L’argument : Al (Alfred) et Li (Lisa) sont mariés depuis deux ans et partagent un petit appartement à Prenzlauer Berg. Ils ne s’entendent plus très bien et ont engagé une procédure de divorce mais ne sont pas surs de vraiment vouloir se séparer. Al ne sait pas trop quoi faire de ses quelques jours de congé. Il traine dans la ville, retrouve un ancien flirt et retourne à son atelier de réparation automobile où le contremaître lui reproche de ne faire aucun effort pour sauver son couple. Le discours ne semble guère avoir de prise sur lui, pas plus que les observations de sa mère, de son grand-père ou de son voisin et ami Mogul un retraité adepte de la pêche à la ligne.
Notre avis : En décembre 1965, le plénum du Comité central du Parti Socialiste de RDA (SED), décidé à mettre un frein au vent de contestation qui souffle depuis quelque temps dans le monde des arts, prend fermement position contre les dissidents tels que le chanteur Wolf Biermann.
Le cinéma est également dans la ligne de mire et douze films sont interdits, qu’ils critiquent ouvertement certaines dérives de la société, comme Das Kaninchen bin ich du vétéran Kurt Maetzig, ou que simplement ils échappent, par leur liberté de ton, à toute volonté d’édification.
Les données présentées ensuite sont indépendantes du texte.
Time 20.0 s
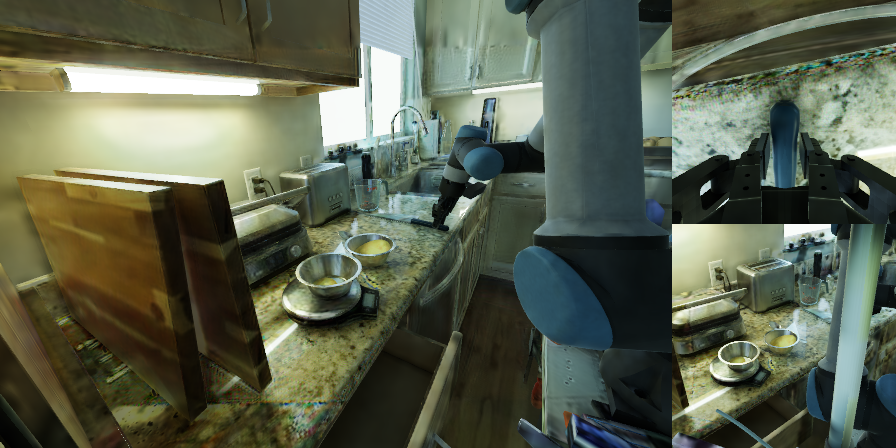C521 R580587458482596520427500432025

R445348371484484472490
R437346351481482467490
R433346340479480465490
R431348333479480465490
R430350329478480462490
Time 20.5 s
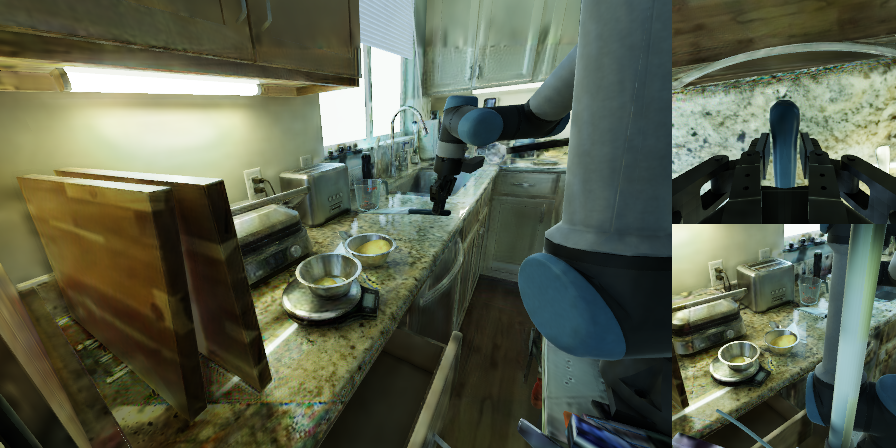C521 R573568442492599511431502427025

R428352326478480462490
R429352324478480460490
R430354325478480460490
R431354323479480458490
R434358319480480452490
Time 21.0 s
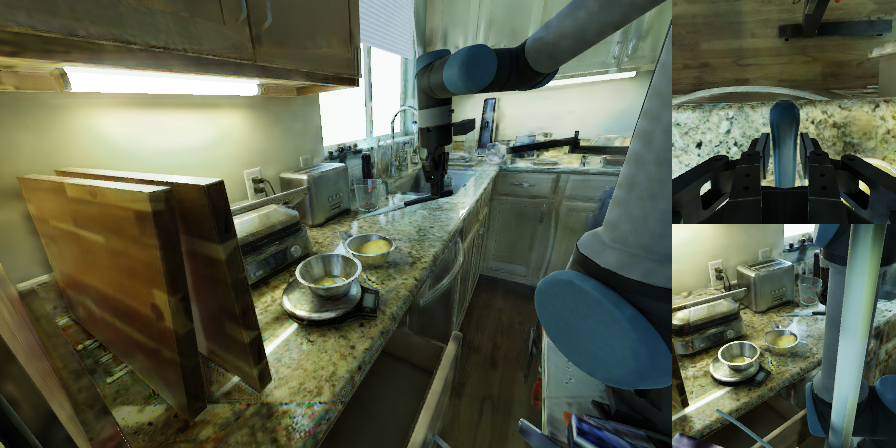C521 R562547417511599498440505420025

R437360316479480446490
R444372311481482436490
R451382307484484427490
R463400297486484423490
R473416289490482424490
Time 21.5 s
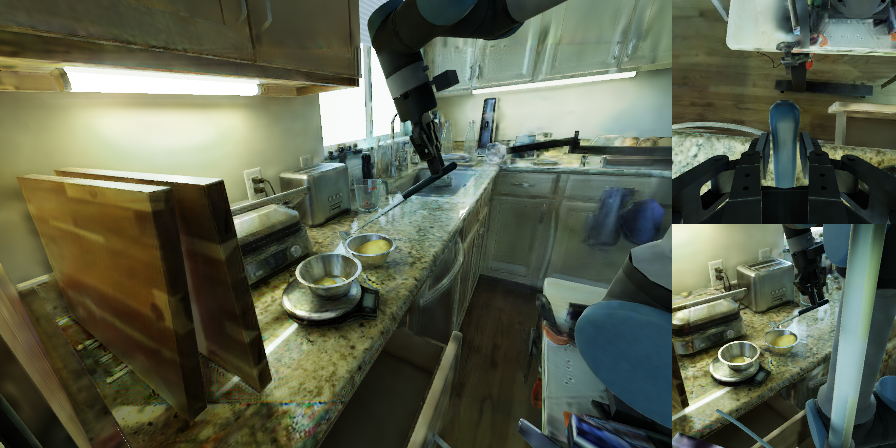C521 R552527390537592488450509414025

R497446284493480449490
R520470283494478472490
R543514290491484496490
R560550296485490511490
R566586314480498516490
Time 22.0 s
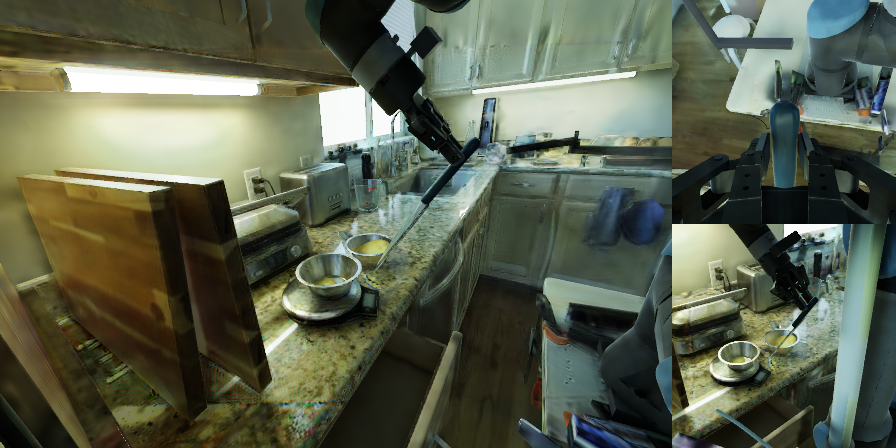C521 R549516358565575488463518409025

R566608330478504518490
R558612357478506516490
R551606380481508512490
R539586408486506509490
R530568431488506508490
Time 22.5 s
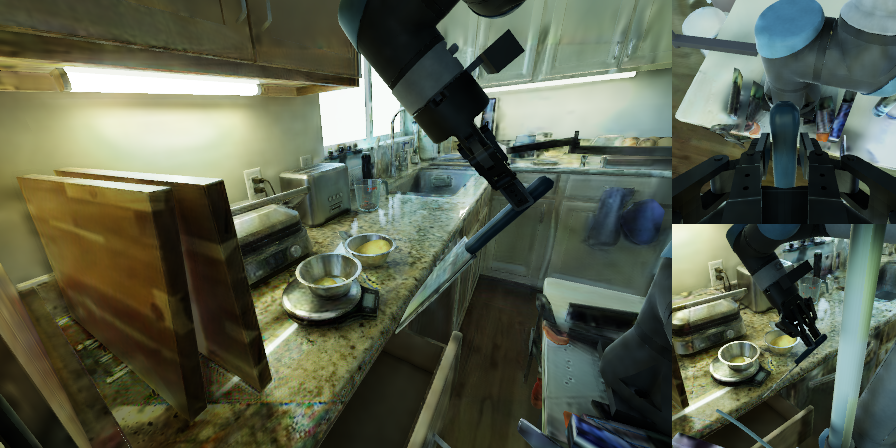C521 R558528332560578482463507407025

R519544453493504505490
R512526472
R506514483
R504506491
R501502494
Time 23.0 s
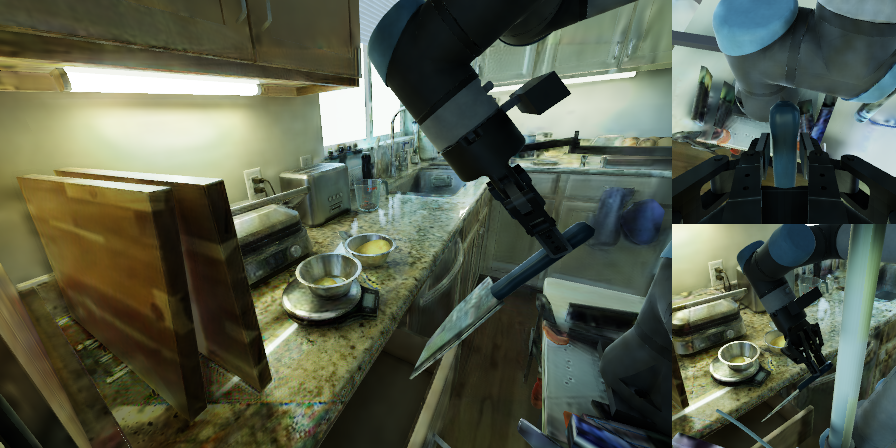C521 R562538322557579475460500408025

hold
Car si certains d’entre eux restent conventionnels dans leur forme (tel le célèbre Spur der Steine de Frank Beyer, sorti en fait six mois plus tard et très vite interdit lui aussi), la plupart sont totalement en phase avec la modernité Nouvelle Vague qui a éclot un peu partout dans le monde au début des années 60.
De ce fort bel ensemble se détachent plus particulièrement deux chef-d’oeuvres qui allient précision de l’observation et légèreté de l’exécution : Berlin um die Ecke, de Gerhardt Klein, et Jahrgang 45 de Jürgen Böttcher. Tous deux ne seront terminés (mixage son) et ne sortiront qu’en 1990.
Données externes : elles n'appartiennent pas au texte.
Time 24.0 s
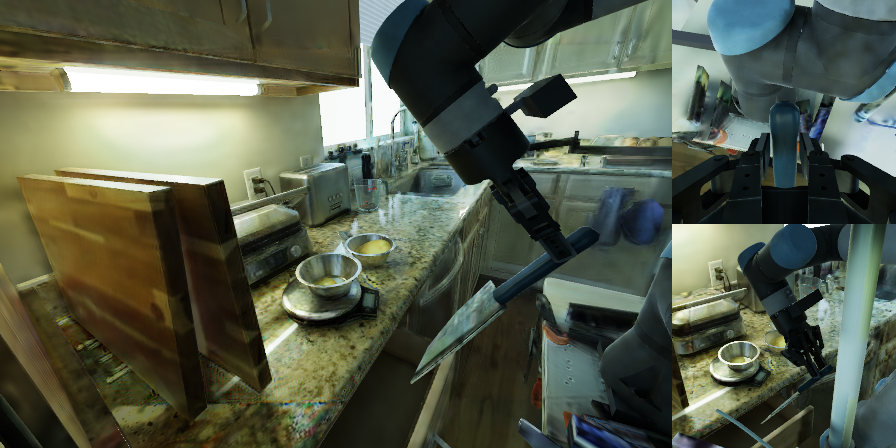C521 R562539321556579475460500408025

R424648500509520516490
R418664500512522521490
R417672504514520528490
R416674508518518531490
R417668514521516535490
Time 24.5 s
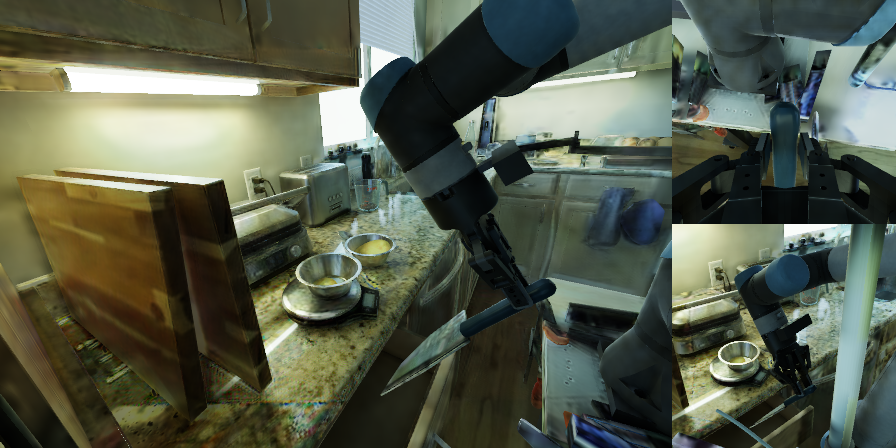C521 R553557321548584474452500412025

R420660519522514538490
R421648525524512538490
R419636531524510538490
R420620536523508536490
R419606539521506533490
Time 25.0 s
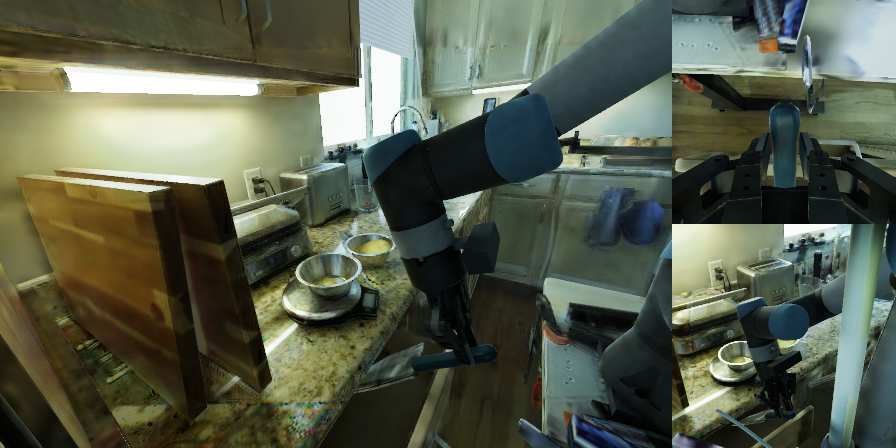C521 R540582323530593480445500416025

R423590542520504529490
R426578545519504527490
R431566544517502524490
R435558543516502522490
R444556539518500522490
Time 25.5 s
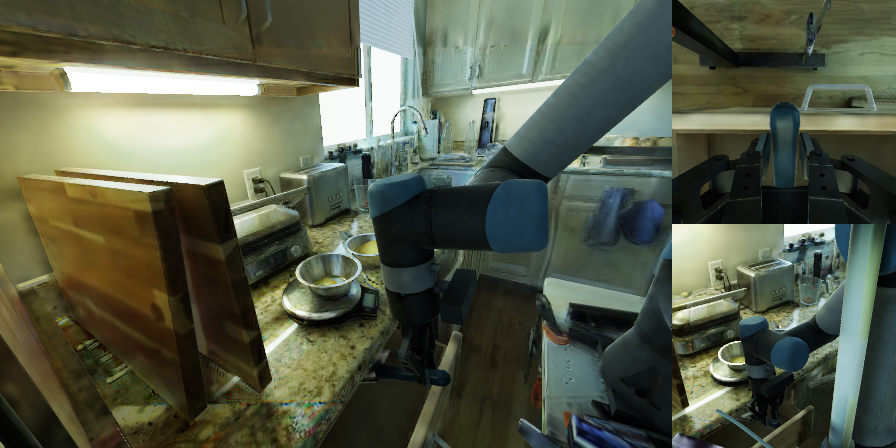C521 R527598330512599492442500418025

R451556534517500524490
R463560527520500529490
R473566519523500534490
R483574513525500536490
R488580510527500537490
Böttcher, qui a aussi acquis une solide réputation de peintre sous le nom de Strawalde a réalisé de nombreux documentaires tels que Stars (1963), Rangierer (1984) ou encore Die Mauer (1990) qui font de lui un représentant éminent de ce genre aux côtés de Winfried et Barbara Junge, Volker Koepp et des autres talentueux documentaristes de RDA
L’acuité du regard documentaire est bien à l’oeuvre aussi dans Jahrgang 45 , son unique long métrage de fiction, qui nous donne l’impression d’être au plus près et au plus juste de la vie à Berlin Est durant l’été 1965.
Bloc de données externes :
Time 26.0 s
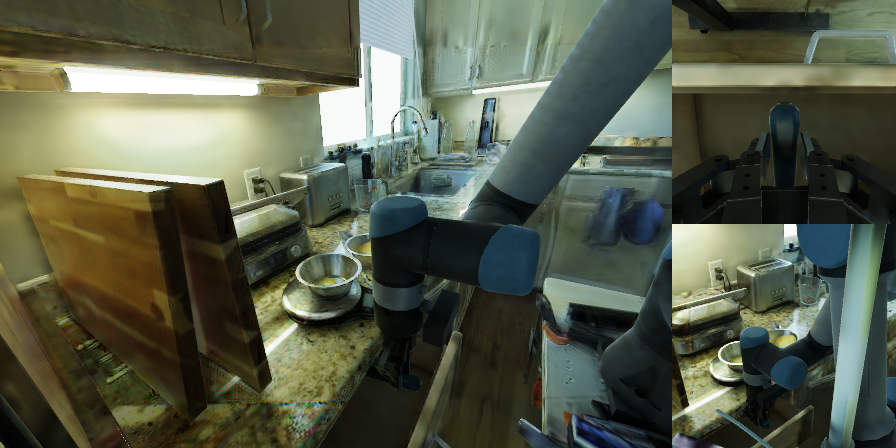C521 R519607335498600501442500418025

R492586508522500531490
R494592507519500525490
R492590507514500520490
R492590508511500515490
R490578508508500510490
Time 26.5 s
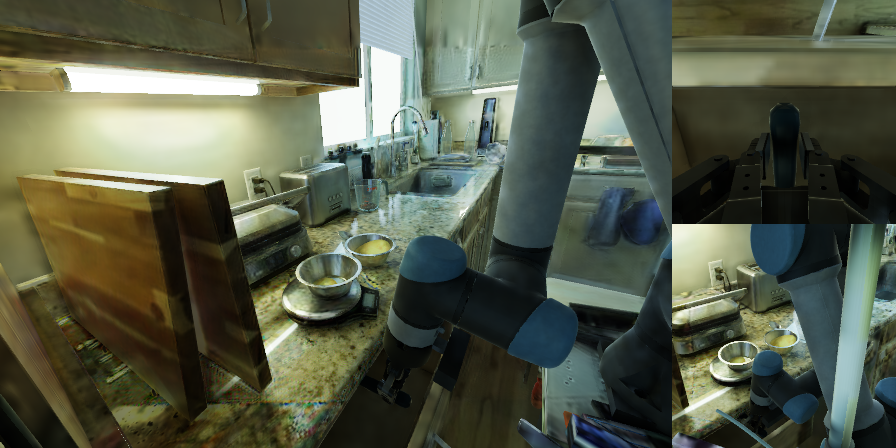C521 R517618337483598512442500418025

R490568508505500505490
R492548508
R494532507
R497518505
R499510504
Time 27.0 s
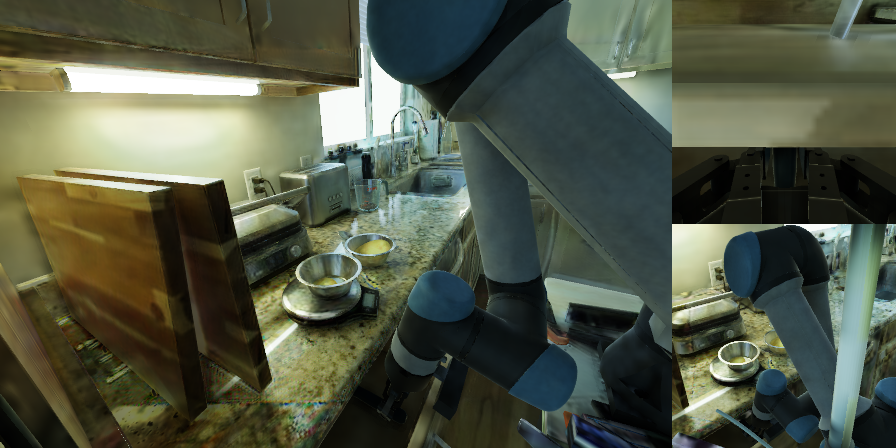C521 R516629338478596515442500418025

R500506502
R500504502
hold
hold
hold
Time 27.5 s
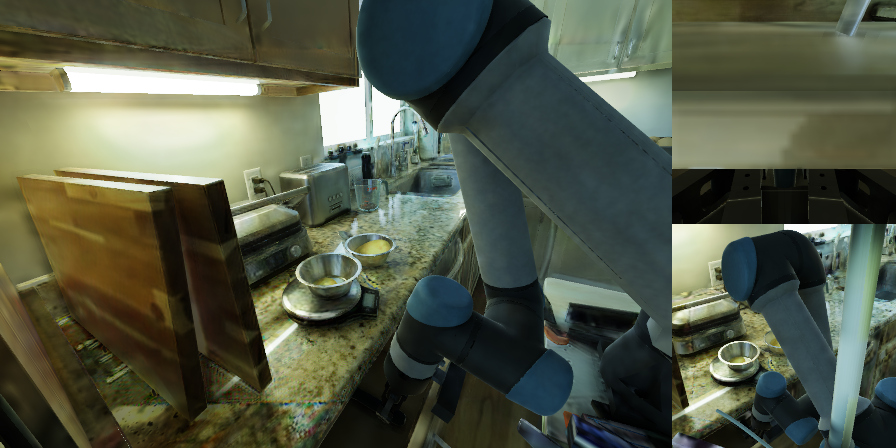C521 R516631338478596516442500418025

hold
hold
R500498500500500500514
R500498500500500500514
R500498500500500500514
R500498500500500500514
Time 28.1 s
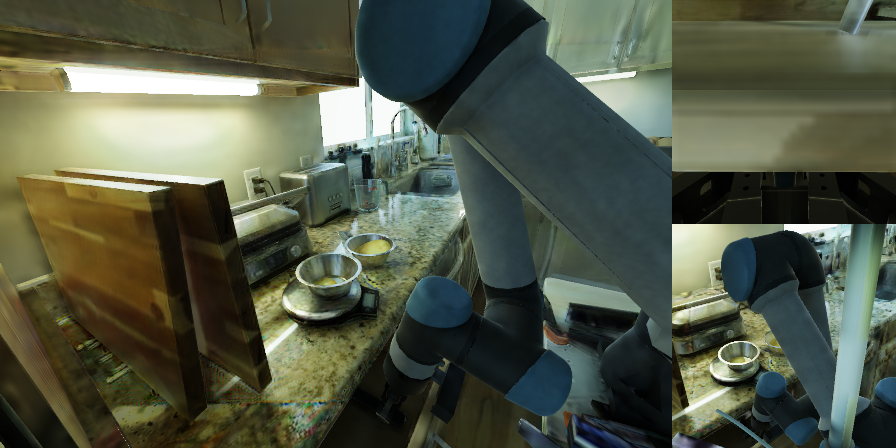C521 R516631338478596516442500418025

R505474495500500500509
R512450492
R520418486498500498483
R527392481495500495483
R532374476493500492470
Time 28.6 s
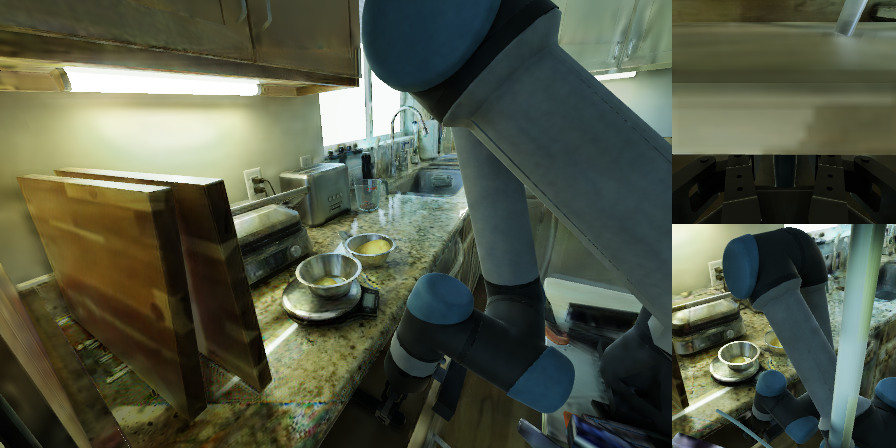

Les jeunes gens que nous y voyons travailler (dans un garage, une maternité, des magasins de mode ou d’alimentation), se promener, aller au bal ou au café, discuter de tout et de rien, ne sont pas des personnages de fiction et leurs histoires sont à peine esquissées. Les gestes du quotidien (mettre un disque, prendre un reste de flan à la cuisine et le manger debout, s’assoir à côté d’une fille sur un banc public) sont filmés avec une belle égalité qui ignore superbement toute hiérarchie. Et c’est bien cette indifférence au sens qui a du irriter les censeurs.
La ville est bien plus qu’une toile de fond : un sens très sûr du cadrage et la superbe photo noir et blanc de Roland Gräf, qui capte admirablement la lumière estivale, savent rendre incroyablement présents à l’image le Gendarmenmarkt pas encore totalement reconstruit où des jeunes désoeuvrés regardent passer les cars de touristes, le quartier populaire de Prenzlauer Berg, ou encore une friche en périphérie où s’élèvent des barres d’immeubles.
Jahrgang 45, un des joyaux méconnus de la modernité cinématographique des années 60, est un prodigieux document, certes, mais c’est avant tout un film au charme fou et à l’inaltérable jeunesse.